Black’s Law Dictionary defines equity as the “recourse to principles of justice to correct or supplement
the law as applied to particular circumstances.” This is so because law by nature is ‘general’ and
’universal’, and there are situations when the liberal application of law would result to injustice instead
of justice.

EQUITABLE PRINCIPLES IN INTERNATIONAL ENVIRONMENT LAW


1. Common but Differential Responsibilities
This principle is offshoot of the concept that the world is a common heritage of mankind, thus
State have common responsibility towards its protection.
2. Sustainable Development
It assesses or quantifies development in relation to its long-range impact on the both the local
and wider environment.

Sustainable Development is related to the principle of sustainable use which is the prudent,
rational, wise or appropriate exploitation of natural resources.
3. Intergenerational Equity
It believes that humanity must hold the natural and cultural environment of the Earth in
common both with other members of the present generation and with other generations, past
and future.

Intergenerational equity is distinguished from intragenerational equity is that the latter


mandates the equitable of prudent use of natural resources for the benefit of other people, or
nations within the same generation.

HUMAN RIGHTS
These rights are entitled to simply because they are human. These are the fundamental and inalienable
rights which are essential for life as a human being. Human rights are set of principles, laws, rules and
standards designed to protect and promote human dignity.

EQUALITY
Equality before the law or having equal opportunities before the law.

Common Humanity
Men are equal in that we belong to a common species homo sapiens who speaks a language, use
tools, live in communities and can interbreed despite racial differences.
Moral Capacities
People have the capacity to care, help, nurture and defend other people in all sorts of unimaginable
ways.

Equality in Unequal Circumstances

EQUAL ACCESS BEFORE THE LAW


It seeks to equalize access to and opportunities to avail of the benefits of law.

Positive discrimination – reverse kind of discrimination that attempts to promulgate equal opportunity
to members of a traditionally discriminated minority. Its function is to compensate for past cases of
exploitation or persecution by the majority group.

LIBERALISM
Liberalism is the belief that the value of individual human personality, and a profound conviction that
all human progress has been due to the free exercise of human powers.
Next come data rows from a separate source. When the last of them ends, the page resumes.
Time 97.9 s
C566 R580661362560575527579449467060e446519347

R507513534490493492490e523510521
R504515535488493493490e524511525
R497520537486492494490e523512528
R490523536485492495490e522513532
Negative Liberalism – also called classical liberalism, it refers to a state being free from constraint. It
focuses setting limits to government influence and intervention.
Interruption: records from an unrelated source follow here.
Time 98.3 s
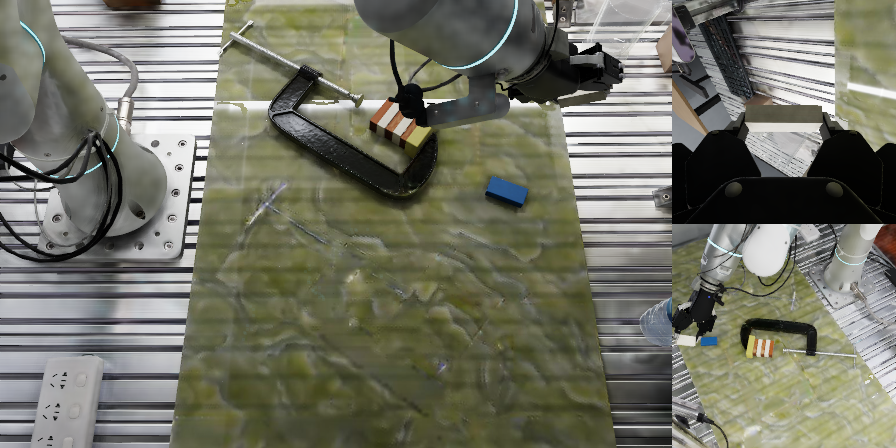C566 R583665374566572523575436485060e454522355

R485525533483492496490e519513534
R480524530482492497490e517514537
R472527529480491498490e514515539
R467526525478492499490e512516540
Positive Liberalism – also called positive freedom, it believes that it is not enough for the government
to leave the people to themselves. It argues that government must also actively promote various types
of rights and freedoms necessary for a liberal society to flourish.

MORALITY
It means proper behavior of a person on society. Morality has to do with human activities that are
looked upon as good or bad, right or wrong, correct or incorrect. This means that the act or behavior
must conform to the accepted rules for what is considered right, virtuous, just or proper conduct.
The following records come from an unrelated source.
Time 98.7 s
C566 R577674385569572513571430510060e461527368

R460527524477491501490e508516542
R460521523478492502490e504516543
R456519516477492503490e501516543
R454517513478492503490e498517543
Five differences between legal and moral duties:


1. Legal duties concentrate on external behavior, while moral duties concentrate on the internal
process of intention, motive and conscience.
2. Legal duties are accompanied by corresponding rights.
3. If somebody violates a legal duty, he or she is punished by the state.
4. Law is formulated by an easily identifiable authority; and
5. The legal verdict in a given situation is black and white, regardless of how complex the issues
were.

Morality and Good Manners


Etiquette which is the doing of good manners is sometimes regarded of a component of morality.